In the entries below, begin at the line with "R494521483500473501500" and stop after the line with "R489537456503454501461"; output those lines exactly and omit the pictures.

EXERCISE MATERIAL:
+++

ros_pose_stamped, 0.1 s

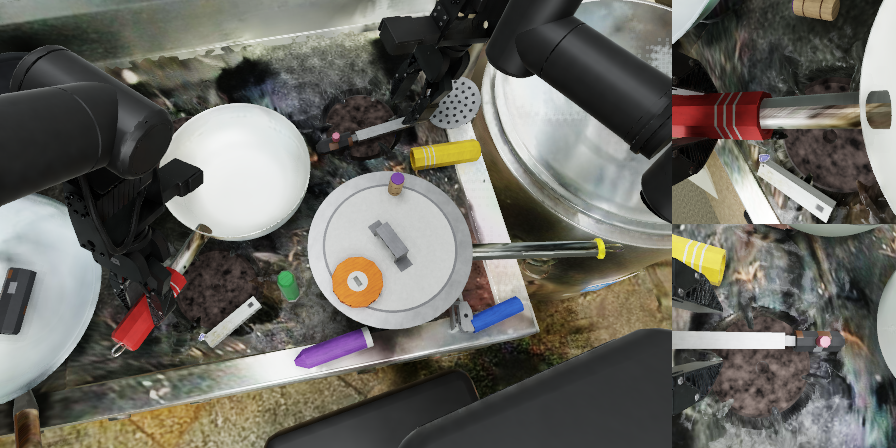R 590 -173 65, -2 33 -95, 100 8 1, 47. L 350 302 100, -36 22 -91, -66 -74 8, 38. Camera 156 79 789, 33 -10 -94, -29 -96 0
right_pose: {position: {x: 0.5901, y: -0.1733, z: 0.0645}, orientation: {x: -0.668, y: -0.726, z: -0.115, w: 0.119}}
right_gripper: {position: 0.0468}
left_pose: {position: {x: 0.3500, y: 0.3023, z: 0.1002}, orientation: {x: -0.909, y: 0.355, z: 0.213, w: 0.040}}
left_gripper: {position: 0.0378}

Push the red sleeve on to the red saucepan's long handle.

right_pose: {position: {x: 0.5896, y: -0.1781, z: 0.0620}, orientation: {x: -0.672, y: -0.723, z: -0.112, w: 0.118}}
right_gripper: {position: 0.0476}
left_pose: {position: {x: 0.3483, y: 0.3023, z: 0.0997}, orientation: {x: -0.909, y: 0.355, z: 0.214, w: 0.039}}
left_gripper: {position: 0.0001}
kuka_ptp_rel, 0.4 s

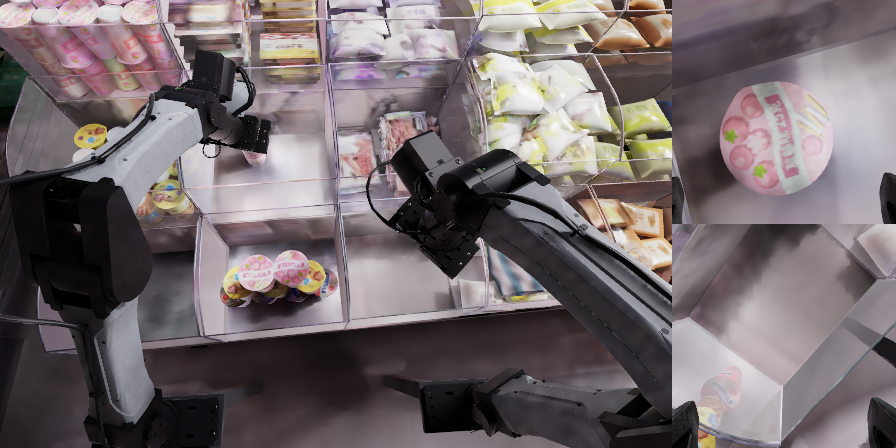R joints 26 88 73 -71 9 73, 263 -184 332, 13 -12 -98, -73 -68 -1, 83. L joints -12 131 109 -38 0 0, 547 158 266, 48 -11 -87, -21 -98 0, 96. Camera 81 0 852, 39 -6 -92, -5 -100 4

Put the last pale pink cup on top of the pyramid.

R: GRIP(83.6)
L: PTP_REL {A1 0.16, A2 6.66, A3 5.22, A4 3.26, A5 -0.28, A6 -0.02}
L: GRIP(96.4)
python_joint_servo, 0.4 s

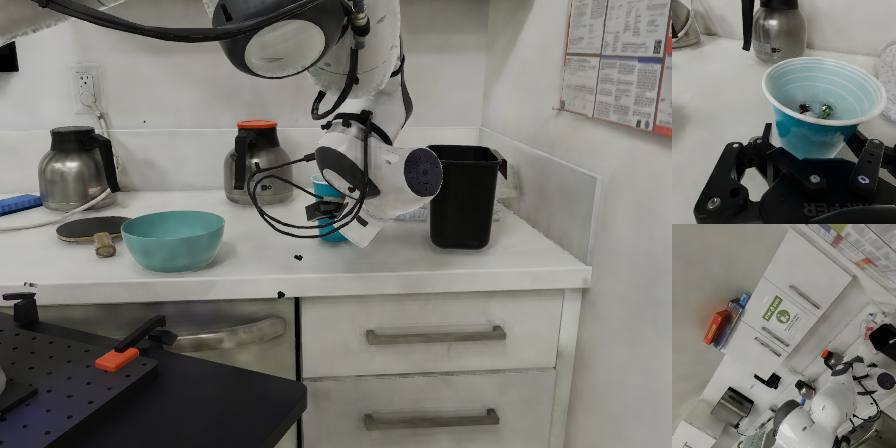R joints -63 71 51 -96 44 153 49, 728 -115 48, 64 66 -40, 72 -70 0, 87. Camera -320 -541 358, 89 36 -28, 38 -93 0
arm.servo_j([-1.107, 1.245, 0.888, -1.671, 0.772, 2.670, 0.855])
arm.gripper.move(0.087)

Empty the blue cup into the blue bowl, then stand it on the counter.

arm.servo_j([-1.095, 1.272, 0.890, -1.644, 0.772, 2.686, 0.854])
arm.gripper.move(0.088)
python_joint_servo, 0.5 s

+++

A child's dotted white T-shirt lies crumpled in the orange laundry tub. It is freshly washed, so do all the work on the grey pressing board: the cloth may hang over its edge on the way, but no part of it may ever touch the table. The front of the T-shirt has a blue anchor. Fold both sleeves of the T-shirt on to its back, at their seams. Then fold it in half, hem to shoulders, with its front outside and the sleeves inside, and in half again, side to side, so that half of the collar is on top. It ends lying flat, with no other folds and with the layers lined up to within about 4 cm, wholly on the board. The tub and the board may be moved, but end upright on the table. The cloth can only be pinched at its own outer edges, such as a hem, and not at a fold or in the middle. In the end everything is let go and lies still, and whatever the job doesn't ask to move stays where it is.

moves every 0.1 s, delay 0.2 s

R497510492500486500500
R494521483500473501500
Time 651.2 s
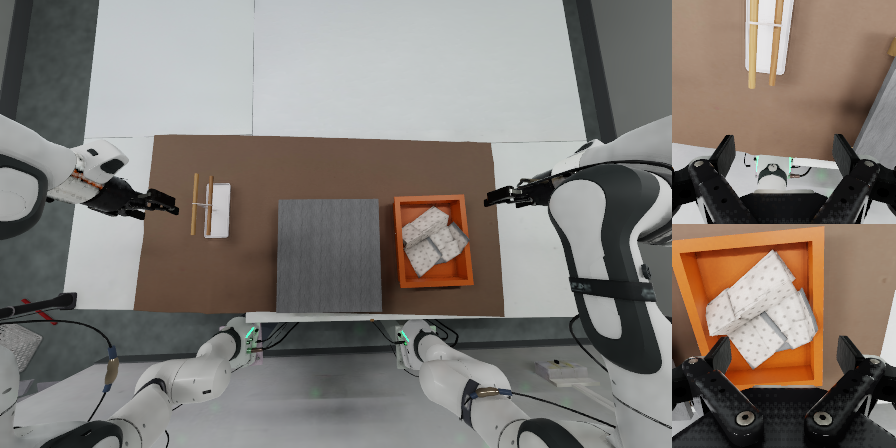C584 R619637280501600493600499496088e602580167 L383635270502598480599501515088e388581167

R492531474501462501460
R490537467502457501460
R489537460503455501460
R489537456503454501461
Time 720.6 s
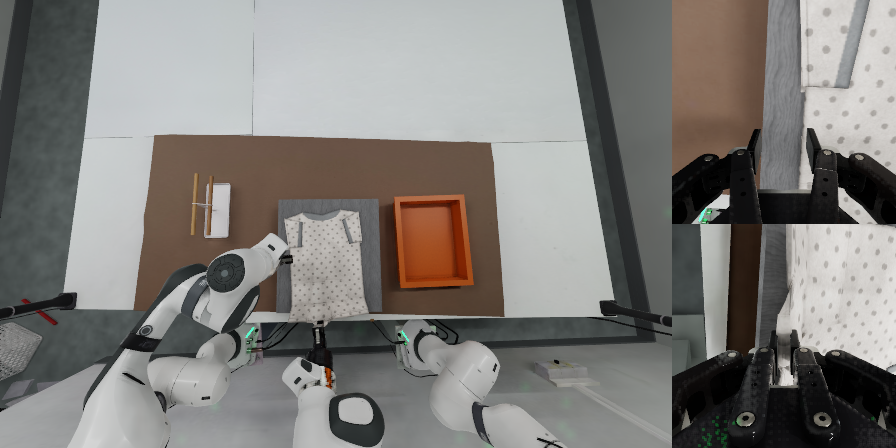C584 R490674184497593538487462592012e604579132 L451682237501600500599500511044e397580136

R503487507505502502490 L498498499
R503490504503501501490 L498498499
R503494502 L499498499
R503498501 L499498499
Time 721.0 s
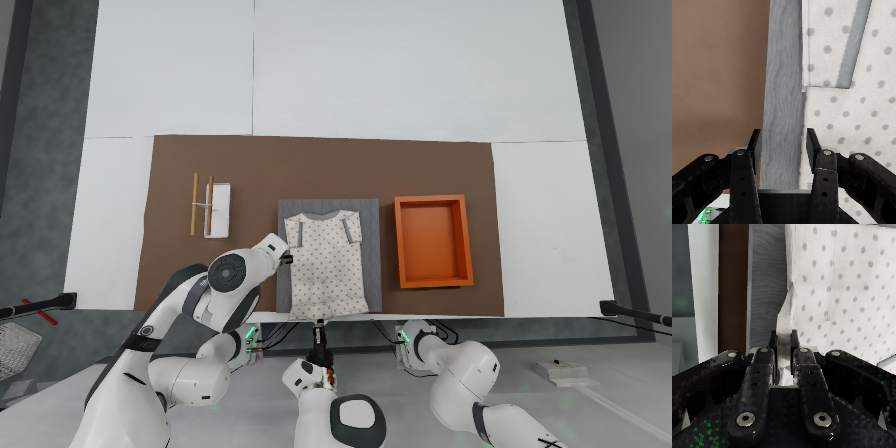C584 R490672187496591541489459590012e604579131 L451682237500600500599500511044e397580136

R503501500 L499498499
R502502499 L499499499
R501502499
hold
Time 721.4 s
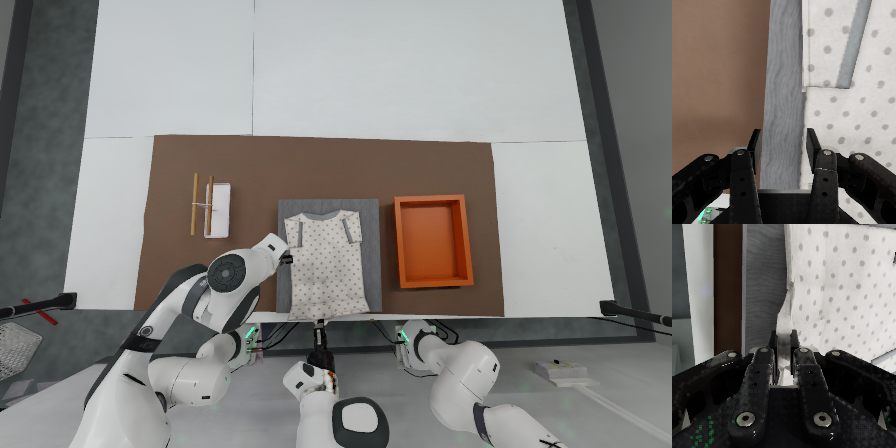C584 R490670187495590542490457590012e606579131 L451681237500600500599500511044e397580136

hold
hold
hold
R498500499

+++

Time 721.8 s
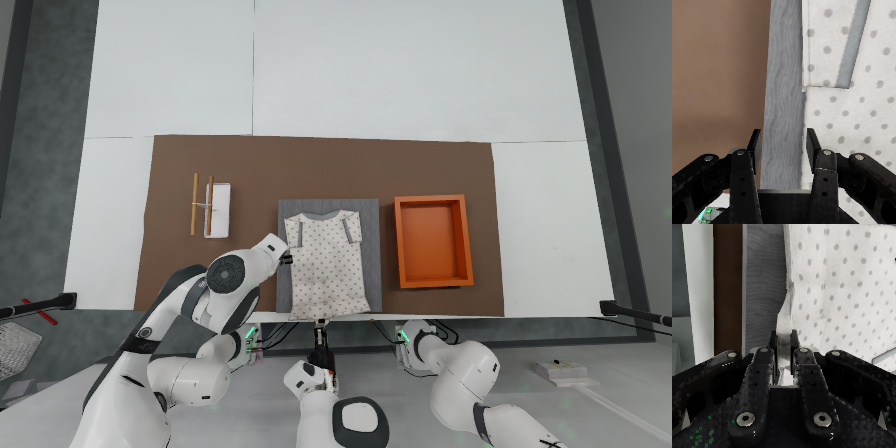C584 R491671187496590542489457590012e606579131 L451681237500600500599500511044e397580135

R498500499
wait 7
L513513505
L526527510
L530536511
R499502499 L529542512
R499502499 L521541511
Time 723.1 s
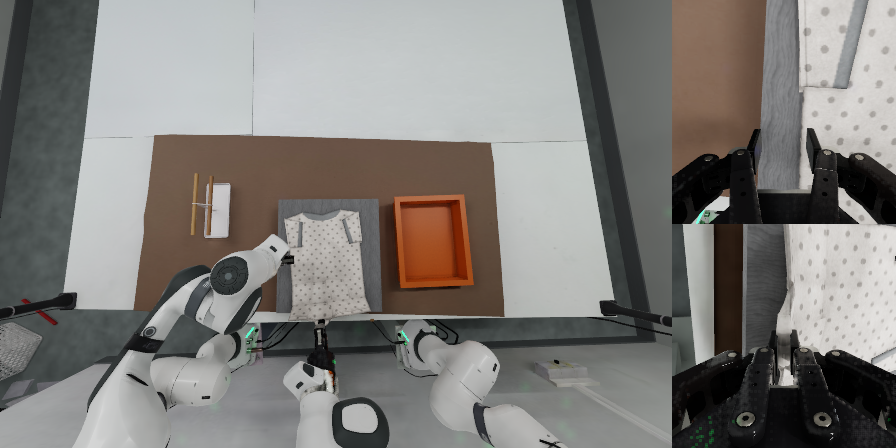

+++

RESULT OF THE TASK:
R494521483500473501500
Time 651.2 s
C584 R619637280501600493600499496088e602580167 L383635270502598480599501515088e388581167

R492531474501462501460
R490537467502457501460
R489537460503455501460
R489537456503454501461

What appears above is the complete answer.